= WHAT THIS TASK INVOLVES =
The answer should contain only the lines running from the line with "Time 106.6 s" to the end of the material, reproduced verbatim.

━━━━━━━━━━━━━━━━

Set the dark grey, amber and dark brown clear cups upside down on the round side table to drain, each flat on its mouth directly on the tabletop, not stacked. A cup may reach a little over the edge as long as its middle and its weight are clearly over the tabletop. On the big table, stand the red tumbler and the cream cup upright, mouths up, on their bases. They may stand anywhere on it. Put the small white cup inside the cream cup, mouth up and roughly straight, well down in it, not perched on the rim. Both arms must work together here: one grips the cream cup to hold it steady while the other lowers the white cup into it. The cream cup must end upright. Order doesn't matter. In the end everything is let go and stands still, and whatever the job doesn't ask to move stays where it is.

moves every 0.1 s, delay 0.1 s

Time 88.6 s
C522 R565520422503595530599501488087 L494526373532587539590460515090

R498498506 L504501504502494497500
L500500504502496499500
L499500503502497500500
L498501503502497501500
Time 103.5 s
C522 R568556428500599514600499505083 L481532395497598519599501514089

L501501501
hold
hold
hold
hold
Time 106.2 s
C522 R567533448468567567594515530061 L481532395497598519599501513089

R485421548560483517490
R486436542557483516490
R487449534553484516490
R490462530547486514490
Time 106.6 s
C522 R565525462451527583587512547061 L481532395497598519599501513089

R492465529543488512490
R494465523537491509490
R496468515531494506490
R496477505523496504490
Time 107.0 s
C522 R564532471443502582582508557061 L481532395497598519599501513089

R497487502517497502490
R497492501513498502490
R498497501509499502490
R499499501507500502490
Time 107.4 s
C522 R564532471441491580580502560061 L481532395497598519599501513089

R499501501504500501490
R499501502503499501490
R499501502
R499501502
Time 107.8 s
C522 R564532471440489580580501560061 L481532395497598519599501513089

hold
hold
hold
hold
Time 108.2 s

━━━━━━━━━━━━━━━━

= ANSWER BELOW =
Time 106.6 s
C522 R565525462451527583587512547061 L481532395497598519599501513089

R492465529543488512490
R494465523537491509490
R496468515531494506490
R496477505523496504490
Time 107.0 s
C522 R564532471443502582582508557061 L481532395497598519599501513089

R497487502517497502490
R497492501513498502490
R498497501509499502490
R499499501507500502490
Time 107.4 s
C522 R564532471441491580580502560061 L481532395497598519599501513089

R499501501504500501490
R499501502503499501490
R499501502
R499501502
Time 107.8 s
C522 R564532471440489580580501560061 L481532395497598519599501513089

hold
hold
hold
hold
Time 108.2 s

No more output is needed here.